A World Health Organisation report estimated that a combination of unhealthy diets and lifestyles would cost India US$236.6 billion (S$308 billion) in lost earnings by 2015, a huge jump from US$8.7 billion in 2005. Changing lifestyles resulting from longer work hours and more stress at work are making Indians more prone to diseases ranging from heart ailments to diabetes. 

After a long day at the office, Ms M. Kakoli is hardly in the mood to cook a full meal for her family. “It’s just that I am so tired some days. I really don’t have the energy to cook. So I order in or make some instant noodles. It’s not an ideal situation but what can one do?” But the 35-year-old mother of a school-going son also remembers how eating out or ordering in was a rare event during her childhood. “We very rarely went out to eat. It was just not done when I was growing up,” she said. Dr K. Srinath Reddy, president of the Public Health Foundation of India, said a sedentary lifestyle, which includes sitting in the office for hours on end, and poor food habits are causing a range of diseases. 

“Sedentary lifestyles are a major problem. People are suffering from hypertension and coronary heart diseases; even some forms of cancer are related to lifestyles. Low intake of fruits and vegetables and physical inactivity are all factors. And it is a serious problem now in rural areas,” said Dr Reddy, who is also a former head of the department of cardiology at the All India Institute of Medical Sciences. 

According to available government statistics, non-communicable diseases are the leading causes of death in the country. About 42 per cent of all deaths are due to non-communicable diseases, with cardiovascular and respiratory diseases topping the list. Around 25 per cent of deaths in the 25-69 age group are due to heart disease.
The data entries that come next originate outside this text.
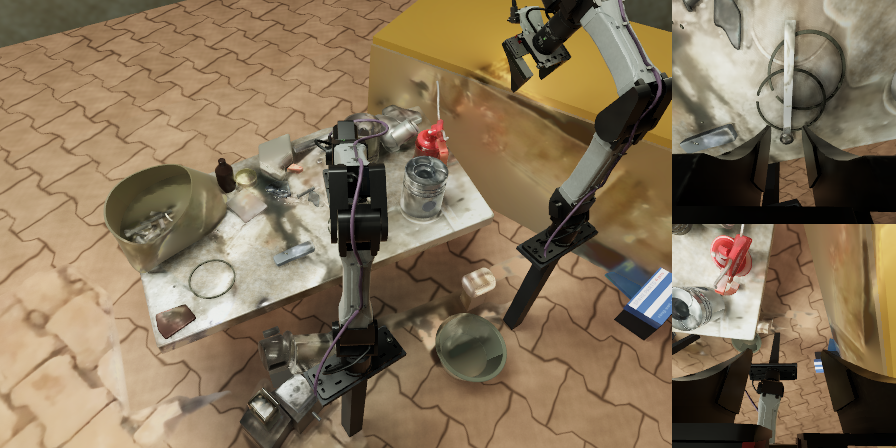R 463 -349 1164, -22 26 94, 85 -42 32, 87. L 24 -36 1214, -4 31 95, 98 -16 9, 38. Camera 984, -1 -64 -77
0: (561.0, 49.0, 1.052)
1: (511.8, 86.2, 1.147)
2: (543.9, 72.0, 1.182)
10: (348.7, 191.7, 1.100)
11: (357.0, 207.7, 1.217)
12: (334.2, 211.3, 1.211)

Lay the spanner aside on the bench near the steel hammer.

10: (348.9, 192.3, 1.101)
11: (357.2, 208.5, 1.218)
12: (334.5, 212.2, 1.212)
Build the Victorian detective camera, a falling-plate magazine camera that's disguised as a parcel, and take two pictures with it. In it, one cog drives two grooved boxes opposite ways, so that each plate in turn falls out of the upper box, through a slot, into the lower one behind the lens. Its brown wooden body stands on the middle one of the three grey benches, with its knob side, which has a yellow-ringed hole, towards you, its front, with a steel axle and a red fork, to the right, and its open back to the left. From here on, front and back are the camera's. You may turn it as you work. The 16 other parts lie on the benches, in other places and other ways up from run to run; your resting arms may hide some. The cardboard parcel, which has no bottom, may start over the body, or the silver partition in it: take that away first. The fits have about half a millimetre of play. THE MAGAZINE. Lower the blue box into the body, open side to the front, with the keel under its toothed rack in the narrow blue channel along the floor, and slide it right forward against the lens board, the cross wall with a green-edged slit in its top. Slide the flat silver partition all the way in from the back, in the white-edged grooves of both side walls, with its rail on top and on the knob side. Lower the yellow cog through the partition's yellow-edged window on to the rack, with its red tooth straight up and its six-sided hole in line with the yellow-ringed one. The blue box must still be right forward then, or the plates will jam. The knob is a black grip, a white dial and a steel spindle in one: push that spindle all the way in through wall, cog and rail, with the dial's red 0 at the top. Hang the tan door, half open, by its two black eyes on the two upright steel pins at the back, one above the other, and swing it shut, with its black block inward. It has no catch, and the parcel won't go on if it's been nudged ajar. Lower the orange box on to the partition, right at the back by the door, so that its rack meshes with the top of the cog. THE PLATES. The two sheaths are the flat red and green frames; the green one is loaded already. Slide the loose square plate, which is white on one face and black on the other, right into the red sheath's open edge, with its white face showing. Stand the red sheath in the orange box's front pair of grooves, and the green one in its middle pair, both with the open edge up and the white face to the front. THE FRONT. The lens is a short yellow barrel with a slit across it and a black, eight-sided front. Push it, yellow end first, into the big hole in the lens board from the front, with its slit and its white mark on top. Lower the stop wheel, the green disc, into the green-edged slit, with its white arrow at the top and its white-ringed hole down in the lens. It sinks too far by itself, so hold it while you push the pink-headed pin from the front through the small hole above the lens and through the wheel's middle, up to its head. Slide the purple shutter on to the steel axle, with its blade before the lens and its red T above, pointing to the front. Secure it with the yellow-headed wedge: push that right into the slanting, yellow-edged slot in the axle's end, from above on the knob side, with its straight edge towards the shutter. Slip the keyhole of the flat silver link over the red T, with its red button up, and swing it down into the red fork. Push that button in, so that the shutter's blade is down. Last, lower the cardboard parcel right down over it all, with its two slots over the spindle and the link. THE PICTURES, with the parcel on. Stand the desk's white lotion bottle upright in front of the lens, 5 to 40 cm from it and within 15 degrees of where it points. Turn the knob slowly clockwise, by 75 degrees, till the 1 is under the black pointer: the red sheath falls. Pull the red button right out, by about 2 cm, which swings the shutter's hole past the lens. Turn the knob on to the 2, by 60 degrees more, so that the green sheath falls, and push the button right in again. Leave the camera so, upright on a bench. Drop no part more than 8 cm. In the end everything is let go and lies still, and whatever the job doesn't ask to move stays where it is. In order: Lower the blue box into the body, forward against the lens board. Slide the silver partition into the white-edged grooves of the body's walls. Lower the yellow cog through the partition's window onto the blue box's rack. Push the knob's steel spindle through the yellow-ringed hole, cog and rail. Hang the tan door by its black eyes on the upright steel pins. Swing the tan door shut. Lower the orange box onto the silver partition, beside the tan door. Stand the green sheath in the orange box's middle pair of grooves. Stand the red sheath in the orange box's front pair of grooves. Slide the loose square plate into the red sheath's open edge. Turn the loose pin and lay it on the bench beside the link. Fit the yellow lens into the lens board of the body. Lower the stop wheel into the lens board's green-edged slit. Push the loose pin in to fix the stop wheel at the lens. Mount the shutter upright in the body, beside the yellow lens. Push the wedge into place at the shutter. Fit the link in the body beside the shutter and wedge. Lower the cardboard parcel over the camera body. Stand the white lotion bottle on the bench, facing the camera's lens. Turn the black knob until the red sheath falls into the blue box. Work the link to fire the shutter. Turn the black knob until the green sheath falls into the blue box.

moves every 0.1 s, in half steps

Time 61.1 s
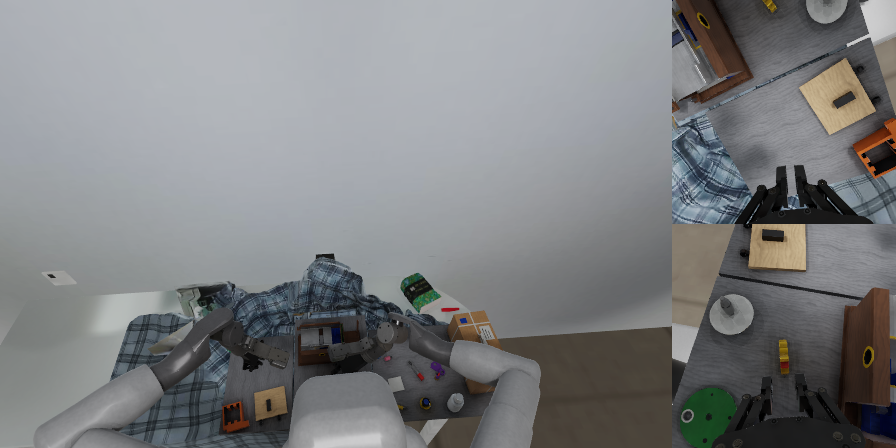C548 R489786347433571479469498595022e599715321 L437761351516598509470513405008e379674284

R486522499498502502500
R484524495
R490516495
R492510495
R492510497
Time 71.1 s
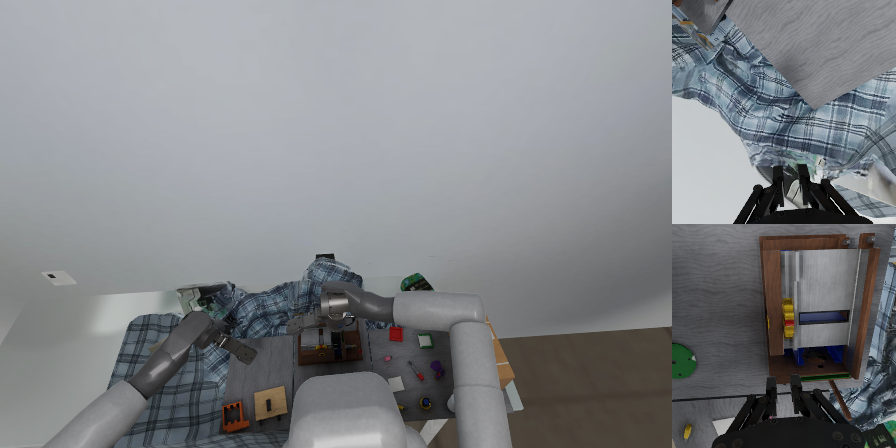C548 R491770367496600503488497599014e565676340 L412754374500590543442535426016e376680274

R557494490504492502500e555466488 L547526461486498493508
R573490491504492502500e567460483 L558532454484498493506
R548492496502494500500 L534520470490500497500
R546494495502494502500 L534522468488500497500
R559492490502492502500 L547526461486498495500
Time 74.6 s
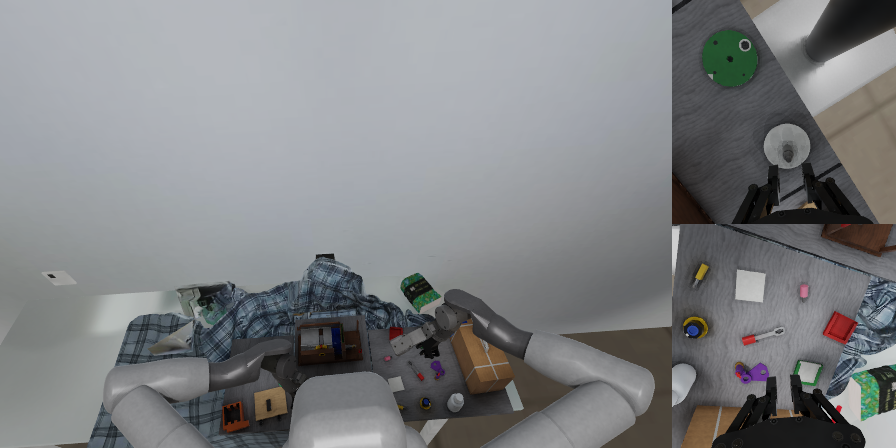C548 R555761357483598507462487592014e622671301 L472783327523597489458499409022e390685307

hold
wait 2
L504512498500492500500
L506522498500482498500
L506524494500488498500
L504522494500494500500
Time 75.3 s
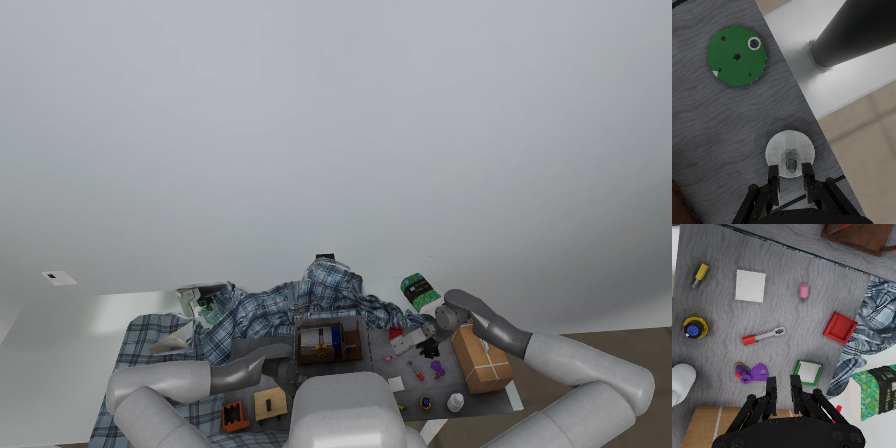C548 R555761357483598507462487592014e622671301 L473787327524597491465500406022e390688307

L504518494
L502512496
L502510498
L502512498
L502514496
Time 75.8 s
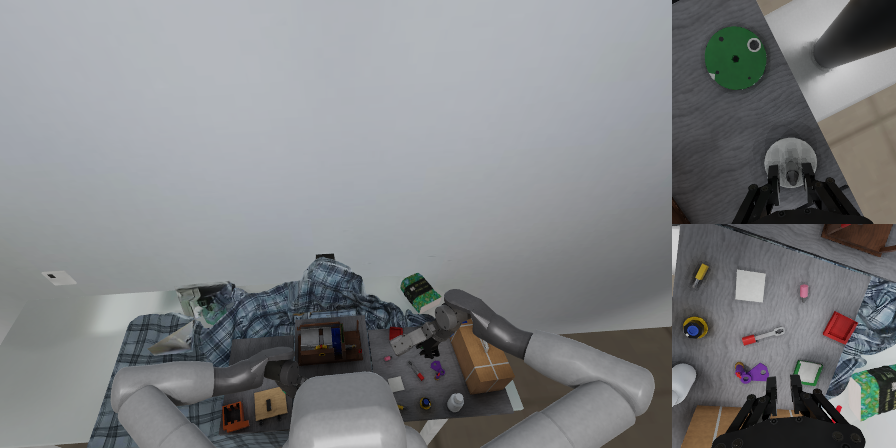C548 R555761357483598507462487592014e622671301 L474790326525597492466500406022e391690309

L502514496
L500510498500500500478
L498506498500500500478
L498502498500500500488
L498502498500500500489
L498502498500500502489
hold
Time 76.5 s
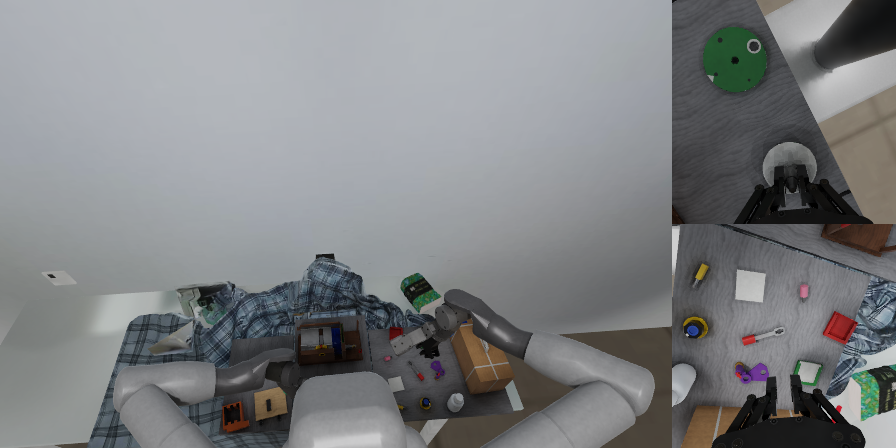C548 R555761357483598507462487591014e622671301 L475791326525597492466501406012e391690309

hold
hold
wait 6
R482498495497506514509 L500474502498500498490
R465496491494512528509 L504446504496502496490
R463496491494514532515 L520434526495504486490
In a country where malnutrition remains a challenge in some parts, obesity is growing into a big problem. About 20 million Indians are obese and around 20 per cent of school-going children are overweight, according to the National Family Health Survey. 

To cater to bigger Indians, there is overweightshaadi.com, a matrimonial site which describes itself as being “for the large hearted”. This month, the Uday Foundation, a non-governmental organisation dealing with child rights and health, filed a petition in the Delhi High Court for a ban on the sale of junk food and fizzy drinks in and around schools.  “On the one hand, children are taught in the classroom about nutrition and the value of a healthy lifestyle, but on the other hand, we continue to make junk food available to them,” Uday Foundation co-founder Rahul Verma said in a statement that was quoted in the Indian media. 

According to the findings of a recent study done by the Diabetes Foundation (India), a private body, one in every three schoolchildren in Delhi’s private schools is obese. The Drugs Controller of India recently asked the government to ban the popular anti-obesity drug sibutramine, which is sold by a number of companies in India. The decision was taken after a meeting of experts and in the wake of reports that the drug could cause heart attacks, cardiac arrests and strokes. But even after the ban, reports in the Indian media said that the weight loss pill, which has also been banned in other countries, was still available and remained one of the fastest-selling anti-obesity drugs in the market.  

Obesity is seen as a trigger for diabetes. Two years ago, Madam Devi Ramasamy, 58, was diagnosed with diabetes, which runs in the family. Her parents, brother and two aunts all suffer from the disease. Not wanting to take any chances, she is taking her doctor’s advice to walk for an hour every day and to try to stick to a strict diet. “It’s better to eat food that’s maybe not that tasty than suffer more from this disease,” she said. But she admits she cannot resist the occasional sweet or two.